One of the most popular machine learning predictive methods is Random Forest. It is an excellent tool for making predictions but with flexibilty comes lack of interpretation.
## Loading required package: lattice
## randomForest 4.6-10
## Type rfNews() to see new features/changes/bug fixes.
Read in the data
car <- read.csv("Car.txt", header=FALSE, sep=",", na.strings="?")
colnames(car) <- c("symboling", "normalized_losses", "make", "fuel_type", "aspiration", "num_of_doors",
"body_style", "drive_wheels", "engine_location", "wheel_base", "length", "width", "height",
"curb_weight", "engine_type", "num_cylinders", "engine_size", "fuel_system", "bore",
"stroke", "compression_ration", "horsepower", "peak_rpm", "city_mpg", "highway_mpg",
"price")
car <- car[complete.cases(car),]
inTrain <- createDataPartition(y=car$fuel_type, p=0.7, list=FALSE)

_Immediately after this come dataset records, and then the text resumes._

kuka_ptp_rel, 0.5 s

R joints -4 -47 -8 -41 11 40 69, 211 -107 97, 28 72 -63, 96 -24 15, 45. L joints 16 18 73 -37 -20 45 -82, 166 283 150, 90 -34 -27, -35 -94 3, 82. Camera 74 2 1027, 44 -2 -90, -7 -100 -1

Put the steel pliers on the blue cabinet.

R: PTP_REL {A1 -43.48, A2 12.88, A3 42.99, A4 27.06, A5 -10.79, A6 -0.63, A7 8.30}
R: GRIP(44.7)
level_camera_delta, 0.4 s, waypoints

training <- car[inTrain,]; testing <- car[-inTrain,]
modFit3 <- train(fuel_type ~., data=training,method="rf",prox=TRUE)
modFit3
## Random Forest
##
## 112 samples
## 25 predictor
## 2 classes: 'diesel', 'gas'
##
## No pre-processing
## Resampling: Bootstrapped (25 reps)
##
## Summary of sample sizes: 112, 112, 112, 112, 112, 112, ...
##
## Resampling results across tuning parameters:
##
## mtry Accuracy Kappa Accuracy SD Kappa SD
## 2 0.9465533 0.6163742 0.02913985 0.2121647
## 33 1.0000000 1.0000000 0.00000000 0.0000000
## 65 1.0000000 1.0000000 0.00000000 0.0000000
##
## Accuracy was used to select the optimal model using the largest value.

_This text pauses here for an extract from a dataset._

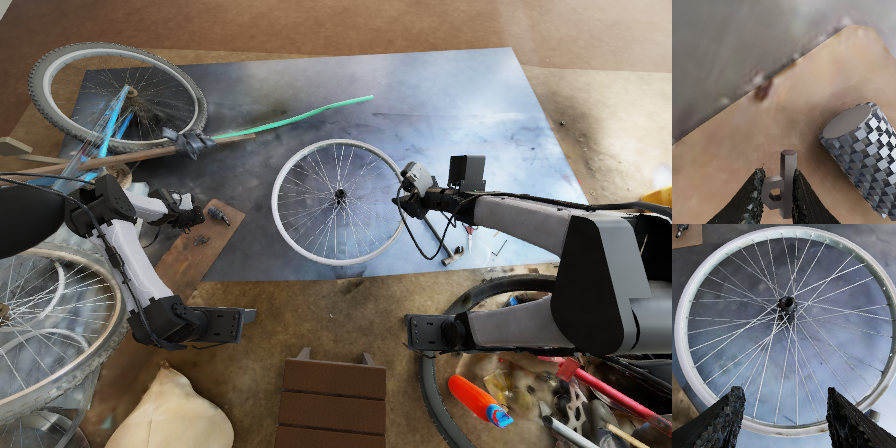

## The final value used for the model was mtry = 33.
# predicting new values
pred <- predict(modFit3,testing);
testing$predRight <- pred == testing$fuel_type
table(pred,testing$fuel_type)
##
## pred diesel gas
## diesel 4 0
## gas 0 43
# predicting new values plot
qplot(fuel_type,price,colour=predRight,data=testing, xlab="Make", ylab="Price", main="Prediction Success")